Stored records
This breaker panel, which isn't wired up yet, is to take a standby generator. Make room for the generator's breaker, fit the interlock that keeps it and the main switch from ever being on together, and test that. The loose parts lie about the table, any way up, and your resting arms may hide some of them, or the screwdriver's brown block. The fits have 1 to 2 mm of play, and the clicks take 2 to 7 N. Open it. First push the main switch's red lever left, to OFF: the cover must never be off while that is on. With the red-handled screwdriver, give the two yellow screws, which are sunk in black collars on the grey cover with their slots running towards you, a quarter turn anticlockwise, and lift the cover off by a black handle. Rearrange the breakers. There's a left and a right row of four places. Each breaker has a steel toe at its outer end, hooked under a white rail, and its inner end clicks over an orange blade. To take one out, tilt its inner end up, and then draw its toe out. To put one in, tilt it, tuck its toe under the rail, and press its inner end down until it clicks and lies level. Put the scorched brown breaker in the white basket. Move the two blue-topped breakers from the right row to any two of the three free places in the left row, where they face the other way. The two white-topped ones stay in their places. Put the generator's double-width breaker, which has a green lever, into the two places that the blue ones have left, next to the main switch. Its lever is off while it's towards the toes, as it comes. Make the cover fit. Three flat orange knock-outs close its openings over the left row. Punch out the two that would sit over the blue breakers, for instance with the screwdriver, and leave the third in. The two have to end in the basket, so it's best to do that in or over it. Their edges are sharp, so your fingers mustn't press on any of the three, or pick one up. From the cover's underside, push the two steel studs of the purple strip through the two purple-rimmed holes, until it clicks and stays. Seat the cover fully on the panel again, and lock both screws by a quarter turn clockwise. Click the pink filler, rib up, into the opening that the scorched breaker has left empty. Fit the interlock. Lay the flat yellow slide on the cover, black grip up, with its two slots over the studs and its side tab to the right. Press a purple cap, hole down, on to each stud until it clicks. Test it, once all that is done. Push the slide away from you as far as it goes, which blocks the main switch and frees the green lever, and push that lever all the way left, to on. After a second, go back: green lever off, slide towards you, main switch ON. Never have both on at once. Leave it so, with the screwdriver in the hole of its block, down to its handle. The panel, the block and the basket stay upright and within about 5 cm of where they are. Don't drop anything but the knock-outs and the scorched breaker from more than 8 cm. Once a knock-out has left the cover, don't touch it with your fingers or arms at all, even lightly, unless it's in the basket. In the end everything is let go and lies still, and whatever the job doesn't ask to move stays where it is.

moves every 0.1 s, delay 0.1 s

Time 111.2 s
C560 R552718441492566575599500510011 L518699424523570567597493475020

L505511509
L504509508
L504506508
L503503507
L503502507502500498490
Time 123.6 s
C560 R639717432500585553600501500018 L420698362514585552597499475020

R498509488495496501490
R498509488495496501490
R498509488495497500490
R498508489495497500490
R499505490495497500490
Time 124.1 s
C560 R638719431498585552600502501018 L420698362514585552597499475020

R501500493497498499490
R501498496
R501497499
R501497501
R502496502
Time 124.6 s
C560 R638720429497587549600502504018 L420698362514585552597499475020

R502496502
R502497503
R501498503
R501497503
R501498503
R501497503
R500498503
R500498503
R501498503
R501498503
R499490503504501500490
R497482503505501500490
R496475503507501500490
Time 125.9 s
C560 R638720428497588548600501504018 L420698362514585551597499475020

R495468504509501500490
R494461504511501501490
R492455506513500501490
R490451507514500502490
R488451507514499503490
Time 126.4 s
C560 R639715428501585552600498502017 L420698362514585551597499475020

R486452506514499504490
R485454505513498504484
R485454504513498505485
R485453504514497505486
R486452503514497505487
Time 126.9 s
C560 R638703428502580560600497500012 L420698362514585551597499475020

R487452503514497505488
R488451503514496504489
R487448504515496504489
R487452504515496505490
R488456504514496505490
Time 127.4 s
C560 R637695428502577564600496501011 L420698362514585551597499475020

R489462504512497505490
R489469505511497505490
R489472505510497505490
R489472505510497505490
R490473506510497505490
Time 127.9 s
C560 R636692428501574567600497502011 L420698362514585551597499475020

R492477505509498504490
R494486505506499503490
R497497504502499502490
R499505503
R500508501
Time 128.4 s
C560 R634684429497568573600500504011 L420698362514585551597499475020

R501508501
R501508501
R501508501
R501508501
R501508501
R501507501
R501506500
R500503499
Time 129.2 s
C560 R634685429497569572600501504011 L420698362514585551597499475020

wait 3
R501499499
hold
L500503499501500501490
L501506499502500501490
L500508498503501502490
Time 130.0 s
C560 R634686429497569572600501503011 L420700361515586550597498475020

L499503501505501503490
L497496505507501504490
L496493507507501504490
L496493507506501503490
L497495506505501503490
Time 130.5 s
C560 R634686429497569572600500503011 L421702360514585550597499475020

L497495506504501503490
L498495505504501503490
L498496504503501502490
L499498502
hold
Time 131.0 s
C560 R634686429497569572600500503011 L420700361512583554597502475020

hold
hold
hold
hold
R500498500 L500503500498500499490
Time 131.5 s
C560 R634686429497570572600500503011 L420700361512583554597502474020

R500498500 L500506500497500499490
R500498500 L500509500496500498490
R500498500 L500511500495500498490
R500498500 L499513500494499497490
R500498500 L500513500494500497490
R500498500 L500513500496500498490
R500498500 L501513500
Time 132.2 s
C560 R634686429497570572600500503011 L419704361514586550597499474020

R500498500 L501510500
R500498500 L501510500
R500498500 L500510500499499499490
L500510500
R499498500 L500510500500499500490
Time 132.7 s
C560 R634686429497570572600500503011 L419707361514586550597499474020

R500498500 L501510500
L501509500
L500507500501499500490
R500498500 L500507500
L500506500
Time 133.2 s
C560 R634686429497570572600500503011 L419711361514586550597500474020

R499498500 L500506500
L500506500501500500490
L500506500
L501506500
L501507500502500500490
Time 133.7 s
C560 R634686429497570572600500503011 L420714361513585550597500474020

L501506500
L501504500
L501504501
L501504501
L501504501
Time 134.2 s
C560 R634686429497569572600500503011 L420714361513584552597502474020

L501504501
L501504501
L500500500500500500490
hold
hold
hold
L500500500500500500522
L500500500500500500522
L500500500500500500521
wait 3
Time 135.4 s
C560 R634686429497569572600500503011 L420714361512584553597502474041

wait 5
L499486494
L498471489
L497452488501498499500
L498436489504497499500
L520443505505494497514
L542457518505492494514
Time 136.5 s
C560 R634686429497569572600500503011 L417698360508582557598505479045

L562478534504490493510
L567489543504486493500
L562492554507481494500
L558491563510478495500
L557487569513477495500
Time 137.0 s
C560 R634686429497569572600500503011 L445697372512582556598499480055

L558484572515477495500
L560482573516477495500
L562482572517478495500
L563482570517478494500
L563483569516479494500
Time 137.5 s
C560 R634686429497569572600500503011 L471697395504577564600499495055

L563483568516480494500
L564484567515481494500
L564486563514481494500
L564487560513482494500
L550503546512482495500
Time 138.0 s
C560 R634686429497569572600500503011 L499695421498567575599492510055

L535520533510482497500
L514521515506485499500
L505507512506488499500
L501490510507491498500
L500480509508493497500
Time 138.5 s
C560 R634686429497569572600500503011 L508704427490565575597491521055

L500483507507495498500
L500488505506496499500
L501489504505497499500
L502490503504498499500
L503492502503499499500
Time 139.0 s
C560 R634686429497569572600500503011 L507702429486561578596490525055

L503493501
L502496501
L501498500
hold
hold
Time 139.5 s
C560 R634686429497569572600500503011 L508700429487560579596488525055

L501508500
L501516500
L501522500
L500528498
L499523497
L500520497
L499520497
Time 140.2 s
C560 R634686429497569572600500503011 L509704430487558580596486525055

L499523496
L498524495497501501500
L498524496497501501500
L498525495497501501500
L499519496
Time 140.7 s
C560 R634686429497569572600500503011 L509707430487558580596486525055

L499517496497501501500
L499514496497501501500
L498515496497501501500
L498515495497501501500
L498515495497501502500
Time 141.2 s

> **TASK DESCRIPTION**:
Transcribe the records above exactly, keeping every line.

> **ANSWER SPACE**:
This breaker panel, which isn't wired up yet, is to take a standby generator. Make room for the generator's breaker, fit the interlock that keeps it and the main switch from ever being on together, and test that. The loose parts lie about the table, any way up, and your resting arms may hide some of them, or the screwdriver's brown block. The fits have 1 to 2 mm of play, and the clicks take 2 to 7 N. Open it. First push the main switch's red lever left, to OFF: the cover must never be off while that is on. With the red-handled screwdriver, give the two yellow screws, which are sunk in black collars on the grey cover with their slots running towards you, a quarter turn anticlockwise, and lift the cover off by a black handle. Rearrange the breakers. There's a left and a right row of four places. Each breaker has a steel toe at its outer end, hooked under a white rail, and its inner end clicks over an orange blade. To take one out, tilt its inner end up, and then draw its toe out. To put one in, tilt it, tuck its toe under the rail, and press its inner end down until it clicks and lies level. Put the scorched brown breaker in the white basket. Move the two blue-topped breakers from the right row to any two of the three free places in the left row, where they face the other way. The two white-topped ones stay in their places. Put the generator's double-width breaker, which has a green lever, into the two places that the blue ones have left, next to the main switch. Its lever is off while it's towards the toes, as it comes. Make the cover fit. Three flat orange knock-outs close its openings over the left row. Punch out the two that would sit over the blue breakers, for instance with the screwdriver, and leave the third in. The two have to end in the basket, so it's best to do that in or over it. Their edges are sharp, so your fingers mustn't press on any of the three, or pick one up. From the cover's underside, push the two steel studs of the purple strip through the two purple-rimmed holes, until it clicks and stays. Seat the cover fully on the panel again, and lock both screws by a quarter turn clockwise. Click the pink filler, rib up, into the opening that the scorched breaker has left empty. Fit the interlock. Lay the flat yellow slide on the cover, black grip up, with its two slots over the studs and its side tab to the right. Press a purple cap, hole down, on to each stud until it clicks. Test it, once all that is done. Push the slide away from you as far as it goes, which blocks the main switch and frees the green lever, and push that lever all the way left, to on. After a second, go back: green lever off, slide towards you, main switch ON. Never have both on at once. Leave it so, with the screwdriver in the hole of its block, down to its handle. The panel, the block and the basket stay upright and within about 5 cm of where they are. Don't drop anything but the knock-outs and the scorched breaker from more than 8 cm. Once a knock-out has left the cover, don't touch it with your fingers or arms at all, even lightly, unless it's in the basket. In the end everything is let go and lies still, and whatever the job doesn't ask to move stays where it is.

moves every 0.1 s, delay 0.1 s

Time 111.2 s
C560 R552718441492566575599500510011 L518699424523570567597493475020

L505511509
L504509508
L504506508
L503503507
L503502507502500498490
Time 123.6 s
C560 R639717432500585553600501500018 L420698362514585552597499475020

R498509488495496501490
R498509488495496501490
R498509488495497500490
R498508489495497500490
R499505490495497500490
Time 124.1 s
C560 R638719431498585552600502501018 L420698362514585552597499475020

R501500493497498499490
R501498496
R501497499
R501497501
R502496502
Time 124.6 s
C560 R638720429497587549600502504018 L420698362514585552597499475020

R502496502
R502497503
R501498503
R501497503
R501498503
R501497503
R500498503
R500498503
R501498503
R501498503
R499490503504501500490
R497482503505501500490
R496475503507501500490
Time 125.9 s
C560 R638720428497588548600501504018 L420698362514585551597499475020

R495468504509501500490
R494461504511501501490
R492455506513500501490
R490451507514500502490
R488451507514499503490
Time 126.4 s
C560 R639715428501585552600498502017 L420698362514585551597499475020

R486452506514499504490
R485454505513498504484
R485454504513498505485
R485453504514497505486
R486452503514497505487
Time 126.9 s
C560 R638703428502580560600497500012 L420698362514585551597499475020

R487452503514497505488
R488451503514496504489
R487448504515496504489
R487452504515496505490
R488456504514496505490
Time 127.4 s
C560 R637695428502577564600496501011 L420698362514585551597499475020

R489462504512497505490
R489469505511497505490
R489472505510497505490
R489472505510497505490
R490473506510497505490
Time 127.9 s
C560 R636692428501574567600497502011 L420698362514585551597499475020

R492477505509498504490
R494486505506499503490
R497497504502499502490
R499505503
R500508501
Time 128.4 s
C560 R634684429497568573600500504011 L420698362514585551597499475020

R501508501
R501508501
R501508501
R501508501
R501508501
R501507501
R501506500
R500503499
Time 129.2 s
C560 R634685429497569572600501504011 L420698362514585551597499475020

wait 3
R501499499
hold
L500503499501500501490
L501506499502500501490
L500508498503501502490
Time 130.0 s
C560 R634686429497569572600501503011 L420700361515586550597498475020

L499503501505501503490
L497496505507501504490
L496493507507501504490
L496493507506501503490
L497495506505501503490
Time 130.5 s
C560 R634686429497569572600500503011 L421702360514585550597499475020

L497495506504501503490
L498495505504501503490
L498496504503501502490
L499498502
hold
Time 131.0 s
C560 R634686429497569572600500503011 L420700361512583554597502475020

hold
hold
hold
hold
R500498500 L500503500498500499490
Time 131.5 s
C560 R634686429497570572600500503011 L420700361512583554597502474020

R500498500 L500506500497500499490
R500498500 L500509500496500498490
R500498500 L500511500495500498490
R500498500 L499513500494499497490
R500498500 L500513500494500497490
R500498500 L500513500496500498490
R500498500 L501513500
Time 132.2 s
C560 R634686429497570572600500503011 L419704361514586550597499474020

R500498500 L501510500
R500498500 L501510500
R500498500 L500510500499499499490
L500510500
R499498500 L500510500500499500490
Time 132.7 s
C560 R634686429497570572600500503011 L419707361514586550597499474020

R500498500 L501510500
L501509500
L500507500501499500490
R500498500 L500507500
L500506500
Time 133.2 s
C560 R634686429497570572600500503011 L419711361514586550597500474020

R499498500 L500506500
L500506500501500500490
L500506500
L501506500
L501507500502500500490
Time 133.7 s
C560 R634686429497570572600500503011 L420714361513585550597500474020

L501506500
L501504500
L501504501
L501504501
L501504501
Time 134.2 s
C560 R634686429497569572600500503011 L420714361513584552597502474020

L501504501
L501504501
L500500500500500500490
hold
hold
hold
L500500500500500500522
L500500500500500500522
L500500500500500500521
wait 3
Time 135.4 s
C560 R634686429497569572600500503011 L420714361512584553597502474041

wait 5
L499486494
L498471489
L497452488501498499500
L498436489504497499500
L520443505505494497514
L542457518505492494514
Time 136.5 s
C560 R634686429497569572600500503011 L417698360508582557598505479045

L562478534504490493510
L567489543504486493500
L562492554507481494500
L558491563510478495500
L557487569513477495500
Time 137.0 s
C560 R634686429497569572600500503011 L445697372512582556598499480055

L558484572515477495500
L560482573516477495500
L562482572517478495500
L563482570517478494500
L563483569516479494500
Time 137.5 s
C560 R634686429497569572600500503011 L471697395504577564600499495055

L563483568516480494500
L564484567515481494500
L564486563514481494500
L564487560513482494500
L550503546512482495500
Time 138.0 s
C560 R634686429497569572600500503011 L499695421498567575599492510055

L535520533510482497500
L514521515506485499500
L505507512506488499500
L501490510507491498500
L500480509508493497500
Time 138.5 s
C560 R634686429497569572600500503011 L508704427490565575597491521055

L500483507507495498500
L500488505506496499500
L501489504505497499500
L502490503504498499500
L503492502503499499500
Time 139.0 s
C560 R634686429497569572600500503011 L507702429486561578596490525055

L503493501
L502496501
L501498500
hold
hold
Time 139.5 s
C560 R634686429497569572600500503011 L508700429487560579596488525055

L501508500
L501516500
L501522500
L500528498
L499523497
L500520497
L499520497
Time 140.2 s
C560 R634686429497569572600500503011 L509704430487558580596486525055

L499523496
L498524495497501501500
L498524496497501501500
L498525495497501501500
L499519496
Time 140.7 s
C560 R634686429497569572600500503011 L509707430487558580596486525055

L499517496497501501500
L499514496497501501500
L498515496497501501500
L498515495497501501500
L498515495497501502500
Time 141.2 s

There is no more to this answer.